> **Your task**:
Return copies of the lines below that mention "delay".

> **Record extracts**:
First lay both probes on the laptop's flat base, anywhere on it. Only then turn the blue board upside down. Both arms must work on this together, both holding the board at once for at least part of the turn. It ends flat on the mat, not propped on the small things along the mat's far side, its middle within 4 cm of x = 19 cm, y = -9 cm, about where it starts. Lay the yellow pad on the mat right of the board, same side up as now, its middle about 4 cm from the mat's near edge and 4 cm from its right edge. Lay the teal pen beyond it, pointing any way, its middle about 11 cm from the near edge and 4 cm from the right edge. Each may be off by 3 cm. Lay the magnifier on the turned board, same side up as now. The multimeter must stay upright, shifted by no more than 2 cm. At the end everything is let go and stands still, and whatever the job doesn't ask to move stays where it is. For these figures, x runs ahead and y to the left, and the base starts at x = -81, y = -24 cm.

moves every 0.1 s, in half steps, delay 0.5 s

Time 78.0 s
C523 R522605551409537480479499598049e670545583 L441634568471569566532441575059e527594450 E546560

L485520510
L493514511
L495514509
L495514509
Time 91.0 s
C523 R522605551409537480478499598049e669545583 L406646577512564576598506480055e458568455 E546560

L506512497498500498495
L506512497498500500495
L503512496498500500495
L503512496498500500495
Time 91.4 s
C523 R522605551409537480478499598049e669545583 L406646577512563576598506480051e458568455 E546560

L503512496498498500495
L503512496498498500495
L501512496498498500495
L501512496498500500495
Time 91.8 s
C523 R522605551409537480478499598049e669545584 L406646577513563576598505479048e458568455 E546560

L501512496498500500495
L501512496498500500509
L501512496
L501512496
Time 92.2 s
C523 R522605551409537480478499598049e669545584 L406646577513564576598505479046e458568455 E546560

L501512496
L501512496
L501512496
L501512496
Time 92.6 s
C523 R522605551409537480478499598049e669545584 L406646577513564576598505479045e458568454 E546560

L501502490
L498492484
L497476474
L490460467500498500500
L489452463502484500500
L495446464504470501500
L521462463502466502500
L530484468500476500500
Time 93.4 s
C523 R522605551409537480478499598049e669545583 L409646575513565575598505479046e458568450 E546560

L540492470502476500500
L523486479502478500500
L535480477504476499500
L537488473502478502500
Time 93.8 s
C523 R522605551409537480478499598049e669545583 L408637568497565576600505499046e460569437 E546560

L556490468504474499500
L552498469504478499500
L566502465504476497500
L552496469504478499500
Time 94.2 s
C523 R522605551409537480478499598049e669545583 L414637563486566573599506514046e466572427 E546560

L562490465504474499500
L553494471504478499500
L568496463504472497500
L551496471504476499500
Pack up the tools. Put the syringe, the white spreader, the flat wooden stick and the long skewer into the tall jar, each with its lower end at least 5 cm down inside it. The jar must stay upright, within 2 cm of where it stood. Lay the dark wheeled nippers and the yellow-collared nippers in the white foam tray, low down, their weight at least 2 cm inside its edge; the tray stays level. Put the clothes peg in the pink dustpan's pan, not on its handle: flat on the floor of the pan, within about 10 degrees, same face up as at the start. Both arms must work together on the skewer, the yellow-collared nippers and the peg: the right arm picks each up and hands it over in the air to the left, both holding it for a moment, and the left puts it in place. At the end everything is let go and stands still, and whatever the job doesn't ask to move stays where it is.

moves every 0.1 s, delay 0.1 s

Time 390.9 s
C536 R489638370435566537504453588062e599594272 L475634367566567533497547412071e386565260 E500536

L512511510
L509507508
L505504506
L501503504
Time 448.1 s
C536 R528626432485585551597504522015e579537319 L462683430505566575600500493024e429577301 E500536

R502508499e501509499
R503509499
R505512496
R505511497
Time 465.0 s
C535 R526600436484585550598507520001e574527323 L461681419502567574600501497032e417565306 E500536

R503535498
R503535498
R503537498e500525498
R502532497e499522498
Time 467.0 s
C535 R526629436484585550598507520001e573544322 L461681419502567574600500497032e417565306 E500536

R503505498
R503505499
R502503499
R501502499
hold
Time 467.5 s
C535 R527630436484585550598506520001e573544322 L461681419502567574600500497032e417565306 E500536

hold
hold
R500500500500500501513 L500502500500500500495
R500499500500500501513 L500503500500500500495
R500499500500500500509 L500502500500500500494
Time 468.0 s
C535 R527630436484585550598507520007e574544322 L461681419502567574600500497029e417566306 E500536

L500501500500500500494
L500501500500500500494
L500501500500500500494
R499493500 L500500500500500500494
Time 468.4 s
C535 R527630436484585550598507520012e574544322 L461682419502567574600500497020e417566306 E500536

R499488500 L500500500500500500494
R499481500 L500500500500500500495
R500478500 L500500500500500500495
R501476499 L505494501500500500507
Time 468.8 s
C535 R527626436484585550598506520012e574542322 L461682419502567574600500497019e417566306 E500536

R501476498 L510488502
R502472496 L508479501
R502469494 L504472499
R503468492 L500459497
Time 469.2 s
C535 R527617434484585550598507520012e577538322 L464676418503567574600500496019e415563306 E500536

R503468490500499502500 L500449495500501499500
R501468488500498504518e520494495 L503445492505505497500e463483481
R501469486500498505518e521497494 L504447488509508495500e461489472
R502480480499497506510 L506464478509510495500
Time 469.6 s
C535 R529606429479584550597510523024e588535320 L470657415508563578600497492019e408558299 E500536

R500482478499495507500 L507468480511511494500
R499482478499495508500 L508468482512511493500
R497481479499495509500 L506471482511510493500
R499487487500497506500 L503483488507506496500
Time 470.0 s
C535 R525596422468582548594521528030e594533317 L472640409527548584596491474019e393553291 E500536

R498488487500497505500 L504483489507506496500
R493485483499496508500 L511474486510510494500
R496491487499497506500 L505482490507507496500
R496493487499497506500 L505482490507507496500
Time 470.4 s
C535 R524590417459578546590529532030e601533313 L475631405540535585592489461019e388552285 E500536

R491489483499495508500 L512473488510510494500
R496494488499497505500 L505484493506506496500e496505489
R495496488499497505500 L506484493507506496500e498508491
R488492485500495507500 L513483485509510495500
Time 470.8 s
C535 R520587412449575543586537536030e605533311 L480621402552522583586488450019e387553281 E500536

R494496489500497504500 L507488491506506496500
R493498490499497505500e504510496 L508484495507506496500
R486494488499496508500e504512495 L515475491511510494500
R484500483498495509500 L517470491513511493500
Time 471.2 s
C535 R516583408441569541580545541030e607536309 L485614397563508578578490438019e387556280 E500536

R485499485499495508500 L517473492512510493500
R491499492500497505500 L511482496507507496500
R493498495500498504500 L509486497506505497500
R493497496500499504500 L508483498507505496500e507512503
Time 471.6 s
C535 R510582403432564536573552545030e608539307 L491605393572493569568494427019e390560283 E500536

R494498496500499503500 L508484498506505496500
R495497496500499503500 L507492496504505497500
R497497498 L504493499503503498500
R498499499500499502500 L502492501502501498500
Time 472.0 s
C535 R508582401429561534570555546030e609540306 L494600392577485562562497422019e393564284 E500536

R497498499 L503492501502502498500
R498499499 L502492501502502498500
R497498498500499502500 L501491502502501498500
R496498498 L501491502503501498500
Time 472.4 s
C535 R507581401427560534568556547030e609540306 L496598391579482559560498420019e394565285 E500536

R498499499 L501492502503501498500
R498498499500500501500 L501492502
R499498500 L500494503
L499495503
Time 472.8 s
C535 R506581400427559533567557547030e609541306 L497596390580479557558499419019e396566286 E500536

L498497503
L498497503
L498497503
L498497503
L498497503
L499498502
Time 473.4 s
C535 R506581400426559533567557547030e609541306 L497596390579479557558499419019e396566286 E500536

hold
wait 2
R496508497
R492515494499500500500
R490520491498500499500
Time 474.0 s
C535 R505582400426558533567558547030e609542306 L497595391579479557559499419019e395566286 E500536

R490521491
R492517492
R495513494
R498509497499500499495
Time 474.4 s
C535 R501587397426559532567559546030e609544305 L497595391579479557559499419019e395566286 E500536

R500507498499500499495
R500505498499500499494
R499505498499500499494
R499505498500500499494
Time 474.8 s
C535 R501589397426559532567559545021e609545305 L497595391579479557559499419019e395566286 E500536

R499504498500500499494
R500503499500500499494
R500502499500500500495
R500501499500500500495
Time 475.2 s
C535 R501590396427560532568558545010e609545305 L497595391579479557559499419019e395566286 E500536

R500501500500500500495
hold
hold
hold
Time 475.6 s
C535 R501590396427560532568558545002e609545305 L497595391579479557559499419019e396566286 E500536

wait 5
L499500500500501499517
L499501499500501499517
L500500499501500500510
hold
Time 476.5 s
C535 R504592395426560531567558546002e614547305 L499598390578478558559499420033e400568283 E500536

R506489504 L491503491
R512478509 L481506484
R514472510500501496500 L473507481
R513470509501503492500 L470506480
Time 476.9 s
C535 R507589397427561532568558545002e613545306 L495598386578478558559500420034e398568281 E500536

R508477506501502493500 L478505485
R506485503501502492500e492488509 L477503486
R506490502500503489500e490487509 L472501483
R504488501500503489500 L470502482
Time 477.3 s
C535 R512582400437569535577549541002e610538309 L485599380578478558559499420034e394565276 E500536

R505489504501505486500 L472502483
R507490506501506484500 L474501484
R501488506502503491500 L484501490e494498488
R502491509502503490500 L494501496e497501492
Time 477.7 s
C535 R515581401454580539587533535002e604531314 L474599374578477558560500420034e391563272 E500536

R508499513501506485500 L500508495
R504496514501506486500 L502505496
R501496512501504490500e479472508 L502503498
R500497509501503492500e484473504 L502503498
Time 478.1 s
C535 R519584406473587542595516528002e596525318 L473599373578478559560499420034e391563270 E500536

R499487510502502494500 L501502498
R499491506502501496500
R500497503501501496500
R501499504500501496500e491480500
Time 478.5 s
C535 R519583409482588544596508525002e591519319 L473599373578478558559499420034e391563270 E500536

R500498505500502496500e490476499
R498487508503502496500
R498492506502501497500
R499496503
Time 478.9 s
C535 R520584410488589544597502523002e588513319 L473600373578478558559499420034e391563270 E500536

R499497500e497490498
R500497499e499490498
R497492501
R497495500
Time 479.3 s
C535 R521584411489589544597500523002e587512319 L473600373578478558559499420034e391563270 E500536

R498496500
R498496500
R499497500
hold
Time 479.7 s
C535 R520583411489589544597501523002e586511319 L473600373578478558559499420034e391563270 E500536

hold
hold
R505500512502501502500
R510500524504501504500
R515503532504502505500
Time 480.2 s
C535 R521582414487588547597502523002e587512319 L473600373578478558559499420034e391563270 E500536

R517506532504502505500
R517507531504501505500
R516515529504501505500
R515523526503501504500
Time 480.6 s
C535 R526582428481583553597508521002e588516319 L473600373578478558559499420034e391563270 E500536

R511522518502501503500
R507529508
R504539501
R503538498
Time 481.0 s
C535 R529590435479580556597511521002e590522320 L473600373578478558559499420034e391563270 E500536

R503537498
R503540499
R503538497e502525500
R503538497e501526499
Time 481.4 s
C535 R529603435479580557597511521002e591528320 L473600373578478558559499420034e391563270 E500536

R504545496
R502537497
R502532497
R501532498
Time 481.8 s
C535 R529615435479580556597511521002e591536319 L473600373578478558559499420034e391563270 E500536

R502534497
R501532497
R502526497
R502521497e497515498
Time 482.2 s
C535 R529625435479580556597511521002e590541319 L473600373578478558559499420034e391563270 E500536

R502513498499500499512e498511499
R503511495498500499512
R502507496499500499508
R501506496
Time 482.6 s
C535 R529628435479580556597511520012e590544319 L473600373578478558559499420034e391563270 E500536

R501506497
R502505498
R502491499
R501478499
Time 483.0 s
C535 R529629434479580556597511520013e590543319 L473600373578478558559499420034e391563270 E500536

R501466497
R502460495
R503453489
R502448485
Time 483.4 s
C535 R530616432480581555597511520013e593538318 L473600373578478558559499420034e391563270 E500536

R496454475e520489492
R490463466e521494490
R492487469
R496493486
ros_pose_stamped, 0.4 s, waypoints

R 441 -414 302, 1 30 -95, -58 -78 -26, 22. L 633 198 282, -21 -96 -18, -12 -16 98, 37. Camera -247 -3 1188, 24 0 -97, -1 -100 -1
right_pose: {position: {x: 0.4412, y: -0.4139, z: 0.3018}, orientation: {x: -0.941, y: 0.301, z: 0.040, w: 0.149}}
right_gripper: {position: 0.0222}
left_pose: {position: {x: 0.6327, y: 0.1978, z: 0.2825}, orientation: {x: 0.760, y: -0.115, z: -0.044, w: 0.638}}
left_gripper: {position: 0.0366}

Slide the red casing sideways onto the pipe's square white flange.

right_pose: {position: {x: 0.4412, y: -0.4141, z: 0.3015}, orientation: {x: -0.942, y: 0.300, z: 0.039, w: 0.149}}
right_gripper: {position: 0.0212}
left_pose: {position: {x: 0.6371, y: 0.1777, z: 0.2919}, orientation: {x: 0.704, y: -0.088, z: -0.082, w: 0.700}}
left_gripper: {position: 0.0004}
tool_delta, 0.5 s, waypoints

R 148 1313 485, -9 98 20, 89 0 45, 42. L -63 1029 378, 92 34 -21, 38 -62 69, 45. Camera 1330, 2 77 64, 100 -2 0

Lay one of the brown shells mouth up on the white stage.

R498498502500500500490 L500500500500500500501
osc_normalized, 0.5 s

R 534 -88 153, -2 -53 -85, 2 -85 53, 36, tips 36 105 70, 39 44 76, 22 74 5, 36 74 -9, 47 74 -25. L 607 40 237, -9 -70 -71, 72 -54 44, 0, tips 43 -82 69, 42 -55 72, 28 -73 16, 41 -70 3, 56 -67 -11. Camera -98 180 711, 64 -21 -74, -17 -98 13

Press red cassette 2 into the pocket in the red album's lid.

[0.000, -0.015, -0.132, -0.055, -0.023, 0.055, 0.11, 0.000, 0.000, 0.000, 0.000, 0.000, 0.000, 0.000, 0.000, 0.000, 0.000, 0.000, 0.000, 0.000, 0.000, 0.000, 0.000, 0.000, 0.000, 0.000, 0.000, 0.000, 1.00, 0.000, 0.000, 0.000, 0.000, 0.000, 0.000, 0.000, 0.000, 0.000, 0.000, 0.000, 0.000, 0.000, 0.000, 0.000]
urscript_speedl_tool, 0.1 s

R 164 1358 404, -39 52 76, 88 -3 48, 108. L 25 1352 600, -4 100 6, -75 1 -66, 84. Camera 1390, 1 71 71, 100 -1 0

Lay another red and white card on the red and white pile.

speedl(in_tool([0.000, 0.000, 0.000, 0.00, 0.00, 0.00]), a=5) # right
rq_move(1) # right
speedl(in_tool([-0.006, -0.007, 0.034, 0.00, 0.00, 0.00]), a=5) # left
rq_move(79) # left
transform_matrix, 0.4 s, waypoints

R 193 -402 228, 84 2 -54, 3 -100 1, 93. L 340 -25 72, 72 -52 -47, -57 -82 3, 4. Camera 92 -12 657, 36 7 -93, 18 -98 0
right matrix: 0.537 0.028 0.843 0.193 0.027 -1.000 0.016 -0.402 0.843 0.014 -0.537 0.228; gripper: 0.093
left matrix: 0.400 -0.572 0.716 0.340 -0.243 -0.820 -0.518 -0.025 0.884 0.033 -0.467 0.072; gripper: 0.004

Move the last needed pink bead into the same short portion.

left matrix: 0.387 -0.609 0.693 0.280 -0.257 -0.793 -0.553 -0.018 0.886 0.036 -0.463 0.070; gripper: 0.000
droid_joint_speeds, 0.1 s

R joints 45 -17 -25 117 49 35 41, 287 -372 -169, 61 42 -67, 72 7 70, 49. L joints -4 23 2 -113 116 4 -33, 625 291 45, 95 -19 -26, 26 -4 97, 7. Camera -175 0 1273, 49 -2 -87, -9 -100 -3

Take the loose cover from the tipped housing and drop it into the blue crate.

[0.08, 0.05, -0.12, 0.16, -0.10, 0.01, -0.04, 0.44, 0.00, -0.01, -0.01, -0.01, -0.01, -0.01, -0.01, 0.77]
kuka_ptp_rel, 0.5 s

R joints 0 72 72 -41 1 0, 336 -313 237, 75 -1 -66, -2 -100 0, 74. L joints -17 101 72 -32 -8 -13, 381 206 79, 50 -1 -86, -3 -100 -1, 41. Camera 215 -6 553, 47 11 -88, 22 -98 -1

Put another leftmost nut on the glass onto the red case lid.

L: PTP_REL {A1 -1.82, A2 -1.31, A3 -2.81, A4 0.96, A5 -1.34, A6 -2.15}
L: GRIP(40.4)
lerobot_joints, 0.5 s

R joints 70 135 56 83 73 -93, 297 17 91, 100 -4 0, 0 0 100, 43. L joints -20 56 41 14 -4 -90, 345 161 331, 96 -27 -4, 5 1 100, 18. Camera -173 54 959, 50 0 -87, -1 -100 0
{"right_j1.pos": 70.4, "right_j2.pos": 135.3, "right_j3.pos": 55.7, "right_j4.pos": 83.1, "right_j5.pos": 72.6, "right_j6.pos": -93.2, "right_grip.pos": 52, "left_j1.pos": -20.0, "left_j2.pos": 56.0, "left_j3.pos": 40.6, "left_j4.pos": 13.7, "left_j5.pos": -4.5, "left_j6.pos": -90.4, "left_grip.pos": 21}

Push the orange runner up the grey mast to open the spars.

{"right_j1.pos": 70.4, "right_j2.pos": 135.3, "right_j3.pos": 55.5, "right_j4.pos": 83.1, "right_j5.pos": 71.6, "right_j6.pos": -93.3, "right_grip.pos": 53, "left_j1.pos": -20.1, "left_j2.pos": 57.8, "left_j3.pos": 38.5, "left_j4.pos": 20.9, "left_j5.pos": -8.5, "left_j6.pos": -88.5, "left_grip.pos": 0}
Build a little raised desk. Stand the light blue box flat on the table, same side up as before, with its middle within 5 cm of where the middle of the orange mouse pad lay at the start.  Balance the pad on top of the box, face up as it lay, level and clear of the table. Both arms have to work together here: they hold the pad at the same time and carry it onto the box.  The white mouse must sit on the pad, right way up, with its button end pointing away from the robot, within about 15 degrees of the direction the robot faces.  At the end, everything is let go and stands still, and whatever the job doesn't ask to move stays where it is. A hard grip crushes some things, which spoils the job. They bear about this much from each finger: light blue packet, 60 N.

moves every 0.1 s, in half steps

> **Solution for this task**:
moves every 0.1 s, in half steps, delay 0.5 s
moves every 0.1 s, delay 0.1 s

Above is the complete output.